Lyme disease pathogens, transmitted through bites of infected ticks, are a growing threat, with disease incidence rising across the northern hemisphere. Ixodid ticks (hard-bodied ticks) have complex life cycles; After hatching, larvae take a blood meal from a host, attaching for a few days, before dropping into the leaf litter to digest their meal. They moult into nymphs, which will take another blood meal from a different host before dropping and moulting into adult ticks. Adult females will take one last blood meal before laying thousands of eggs, bringing a new generation.

Ticks face two main challenges: finding hosts and surviving off-hosts. Ixodes ricinus - the main vector of Lyme disease in Europe - is a generalist, feeding on most vertebrates, including humans and pets. Small and unable to move far, ticks climb vegetation and wait to attach onto passing animals. Larvae hatch uninfected, potentially acquiring Lyme disease bacteria during their first meal. In Europe, birds, rodents and other small-to-medium sized vertebrates (especially blackbirds, song thrushes, pheasants, squirrels and other rodents) can transmit the pathogens. Deer are interesting because they cannot transmit the pathogens to ticks, but are very important because they can feed a large numbers of larval, nymphal and adult ticks, and are often the main drivers of tick populations.

Rising Lyme disease incidence is likely driven by many factors, including increases in deer populations; climate warming that allows tick distributions to shift to higher latitudes and altitudes; reforestation that creates suitable habitats for ticks and their hosts; increased outdoor recreation; and greater awareness and reporting.

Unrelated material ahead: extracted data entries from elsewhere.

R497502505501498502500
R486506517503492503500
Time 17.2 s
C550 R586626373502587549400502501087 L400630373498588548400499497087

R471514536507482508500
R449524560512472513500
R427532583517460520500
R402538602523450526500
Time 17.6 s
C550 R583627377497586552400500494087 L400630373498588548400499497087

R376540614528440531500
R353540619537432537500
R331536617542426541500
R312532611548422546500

 Now, stop reading for a minute and imagine you are hiking in the countryside. Chances are that, once home, you will check yourself for ticks, using a tick removal tool to dislodge any that have attached, watching out for Lyme disease symptoms for the next few weeks. Now imagine you are taking your dog for its morning walk in your local urban park before heading to work. It’s a nice park and you even see deer sometimes, hiding in the pockets of woodland. When you arrive back home, chances are, you are probably not going to check yourself for ticks before heading to work.  

But maybe you should, depending on where you live. Ticks are present in many urban greenspaces throughout the northern hemisphere. Not every city or every park will have them, but research has shown that ticks do occur in many cities. From personal experience, we knew that tick hazard varies between cities. Therefore, we were particularly interested in why some cities vary so much in their tick and Lyme disease risks. What is it about the city itself? Perhaps cities with more trees have higher densities of ticks in their parks? Or is it more to do with where the city lies in the landscape? For example, if a city is surrounded by woodlands, a habitat known to be preferred by deer, other wildlife and ticks, do some of these animals visit or migrate into the city, carrying ticks and dropping them off in the urban parks? Do more green corridors between the city and its hinterland make it easier for animals to access the city, meaning a higher risk of ticks and Lyme disease for city dwellers?  

In our Nature Cities study, we addressed these questions by taking a nation-wide approach, and selected 16 small cities in England, Wales and Scotland, chosen specifically to gain a wide variation in woodland cover both inside and surrounding each city. In and around each city, we selected 5 urban greenspaces & 5 rural woodlands (5 - 10 km away from the cities) and we estimated the density of questing (unfed ticks that are looking for hosts) ticks at each site before testing them for the bacteria causing Lyme disease.

We expected that greener cities with more woodlands and less built-up areas (within 5 km of the city centre) would have more ticks, as woodlands are the most suitable habitats for Ixodes ricinus, providing them with a suitable microclimate for their survival off host and harbouring higher densities of vertebrate hosts. However, we were surprised that this was not the case at all: woodland cover within the city did not relate to the density of ticks or the Lyme disease risk (density of infected ticks) in urban greenspaces. We also found that connectivity between cities and their hinterlands did not affected tick or Lyme disease risk, probably because most our cities were connected enough.

Instead, we found that what is happening in the surrounding rural environment matters much more strongly; the density of ticks (including infected ticks) in cities depended on the density of ticks in the hinterland; the more ticks in the hinterland, the more ticks and infected ticks in the city.  We also found significantly more ticks in urban greenspaces in cities that had more woodland cover and less built-up cover in their hinterlands, (5 to 10 kilometres away from the city itself).

Why is that? We hypothesise that hinterlands with more woodlands and less built-up areas are also likely to have more deer, which could be dispersing into the cities, carrying ticks with them. Another explanation could be that, with cities growing larger, some rural woodlands may become new urban greenspaces, retaining ticks and their hosts.

Our key finding, that the hinterlands’ characteristics (tick density, woodland cover, built-up cover), rather than within-city metrics, influence urban ticks and Lyme disease hazard, shows that rural and urban ecosystem are strongly linked. Based on these findings, we believe that mitigation strategies might be more effective if they target both the individual urban greenspaces and key rural woodlands.